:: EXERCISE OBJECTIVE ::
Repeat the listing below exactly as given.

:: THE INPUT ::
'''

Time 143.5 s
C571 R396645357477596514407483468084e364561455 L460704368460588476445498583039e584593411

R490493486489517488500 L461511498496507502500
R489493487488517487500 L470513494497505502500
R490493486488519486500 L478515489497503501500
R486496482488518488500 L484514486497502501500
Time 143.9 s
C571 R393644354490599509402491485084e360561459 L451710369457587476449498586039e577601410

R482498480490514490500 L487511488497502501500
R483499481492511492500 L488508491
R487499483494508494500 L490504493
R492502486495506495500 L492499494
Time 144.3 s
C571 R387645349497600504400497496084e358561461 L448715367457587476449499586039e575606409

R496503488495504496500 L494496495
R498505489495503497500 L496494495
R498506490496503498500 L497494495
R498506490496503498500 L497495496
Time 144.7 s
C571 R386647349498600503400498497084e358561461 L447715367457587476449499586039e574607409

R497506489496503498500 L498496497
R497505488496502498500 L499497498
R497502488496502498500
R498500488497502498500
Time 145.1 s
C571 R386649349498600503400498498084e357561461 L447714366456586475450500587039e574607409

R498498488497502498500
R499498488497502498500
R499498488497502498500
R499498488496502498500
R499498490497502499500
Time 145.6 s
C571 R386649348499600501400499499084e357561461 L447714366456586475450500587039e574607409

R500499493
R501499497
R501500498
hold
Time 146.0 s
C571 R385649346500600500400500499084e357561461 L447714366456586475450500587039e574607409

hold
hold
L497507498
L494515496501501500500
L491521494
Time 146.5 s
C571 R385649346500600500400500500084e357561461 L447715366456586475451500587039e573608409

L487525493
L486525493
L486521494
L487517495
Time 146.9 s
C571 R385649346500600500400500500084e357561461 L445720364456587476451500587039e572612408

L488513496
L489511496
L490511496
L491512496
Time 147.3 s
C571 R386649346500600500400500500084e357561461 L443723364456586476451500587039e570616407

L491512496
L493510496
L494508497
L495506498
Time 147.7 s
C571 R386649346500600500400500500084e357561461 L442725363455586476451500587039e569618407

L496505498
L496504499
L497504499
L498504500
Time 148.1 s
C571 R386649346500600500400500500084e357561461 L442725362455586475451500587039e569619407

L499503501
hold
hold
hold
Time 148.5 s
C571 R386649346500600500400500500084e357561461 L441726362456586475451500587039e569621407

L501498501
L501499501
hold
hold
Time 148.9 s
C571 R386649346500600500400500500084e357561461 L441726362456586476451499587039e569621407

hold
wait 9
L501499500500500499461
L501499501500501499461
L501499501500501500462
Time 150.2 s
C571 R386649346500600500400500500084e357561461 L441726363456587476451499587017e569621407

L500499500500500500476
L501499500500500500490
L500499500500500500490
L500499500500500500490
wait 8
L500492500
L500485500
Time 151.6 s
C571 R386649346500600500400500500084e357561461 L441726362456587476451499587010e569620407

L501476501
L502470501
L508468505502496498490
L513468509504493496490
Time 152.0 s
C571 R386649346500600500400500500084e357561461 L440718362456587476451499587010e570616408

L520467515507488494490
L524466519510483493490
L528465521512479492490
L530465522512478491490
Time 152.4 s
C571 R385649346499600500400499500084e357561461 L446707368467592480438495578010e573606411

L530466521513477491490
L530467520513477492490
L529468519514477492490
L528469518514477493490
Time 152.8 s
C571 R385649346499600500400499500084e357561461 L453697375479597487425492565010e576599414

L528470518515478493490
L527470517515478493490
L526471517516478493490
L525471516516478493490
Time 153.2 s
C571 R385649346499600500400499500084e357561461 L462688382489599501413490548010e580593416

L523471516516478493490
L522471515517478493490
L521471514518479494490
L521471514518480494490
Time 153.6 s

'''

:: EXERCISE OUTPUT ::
Time 143.5 s
C571 R396645357477596514407483468084e364561455 L460704368460588476445498583039e584593411

R490493486489517488500 L461511498496507502500
R489493487488517487500 L470513494497505502500
R490493486488519486500 L478515489497503501500
R486496482488518488500 L484514486497502501500
Time 143.9 s
C571 R393644354490599509402491485084e360561459 L451710369457587476449498586039e577601410

R482498480490514490500 L487511488497502501500
R483499481492511492500 L488508491
R487499483494508494500 L490504493
R492502486495506495500 L492499494
Time 144.3 s
C571 R387645349497600504400497496084e358561461 L448715367457587476449499586039e575606409

R496503488495504496500 L494496495
R498505489495503497500 L496494495
R498506490496503498500 L497494495
R498506490496503498500 L497495496
Time 144.7 s
C571 R386647349498600503400498497084e358561461 L447715367457587476449499586039e574607409

R497506489496503498500 L498496497
R497505488496502498500 L499497498
R497502488496502498500
R498500488497502498500
Time 145.1 s
C571 R386649349498600503400498498084e357561461 L447714366456586475450500587039e574607409

R498498488497502498500
R499498488497502498500
R499498488497502498500
R499498488496502498500
R499498490497502499500
Time 145.6 s
C571 R386649348499600501400499499084e357561461 L447714366456586475450500587039e574607409

R500499493
R501499497
R501500498
hold
Time 146.0 s
C571 R385649346500600500400500499084e357561461 L447714366456586475450500587039e574607409

hold
hold
L497507498
L494515496501501500500
L491521494
Time 146.5 s
C571 R385649346500600500400500500084e357561461 L447715366456586475451500587039e573608409

L487525493
L486525493
L486521494
L487517495
Time 146.9 s
C571 R385649346500600500400500500084e357561461 L445720364456587476451500587039e572612408

L488513496
L489511496
L490511496
L491512496
Time 147.3 s
C571 R386649346500600500400500500084e357561461 L443723364456586476451500587039e570616407

L491512496
L493510496
L494508497
L495506498
Time 147.7 s
C571 R386649346500600500400500500084e357561461 L442725363455586476451500587039e569618407

L496505498
L496504499
L497504499
L498504500
Time 148.1 s
C571 R386649346500600500400500500084e357561461 L442725362455586475451500587039e569619407

L499503501
hold
hold
hold
Time 148.5 s
C571 R386649346500600500400500500084e357561461 L441726362456586475451500587039e569621407

L501498501
L501499501
hold
hold
Time 148.9 s
C571 R386649346500600500400500500084e357561461 L441726362456586476451499587039e569621407

hold
wait 9
L501499500500500499461
L501499501500501499461
L501499501500501500462
Time 150.2 s
C571 R386649346500600500400500500084e357561461 L441726363456587476451499587017e569621407

L500499500500500500476
L501499500500500500490
L500499500500500500490
L500499500500500500490
wait 8
L500492500
L500485500
Time 151.6 s
C571 R386649346500600500400500500084e357561461 L441726362456587476451499587010e569620407

L501476501
L502470501
L508468505502496498490
L513468509504493496490
Time 152.0 s
C571 R386649346500600500400500500084e357561461 L440718362456587476451499587010e570616408

L520467515507488494490
L524466519510483493490
L528465521512479492490
L530465522512478491490
Time 152.4 s
C571 R385649346499600500400499500084e357561461 L446707368467592480438495578010e573606411

L530466521513477491490
L530467520513477492490
L529468519514477492490
L528469518514477493490
Time 152.8 s
C571 R385649346499600500400499500084e357561461 L453697375479597487425492565010e576599414

L528470518515478493490
L527470517515478493490
L526471517516478493490
L525471516516478493490
Time 153.2 s
C571 R385649346499600500400499500084e357561461 L462688382489599501413490548010e580593416

L523471516516478493490
L522471515517478493490
L521471514518479494490
L521471514518480494490
Time 153.6 s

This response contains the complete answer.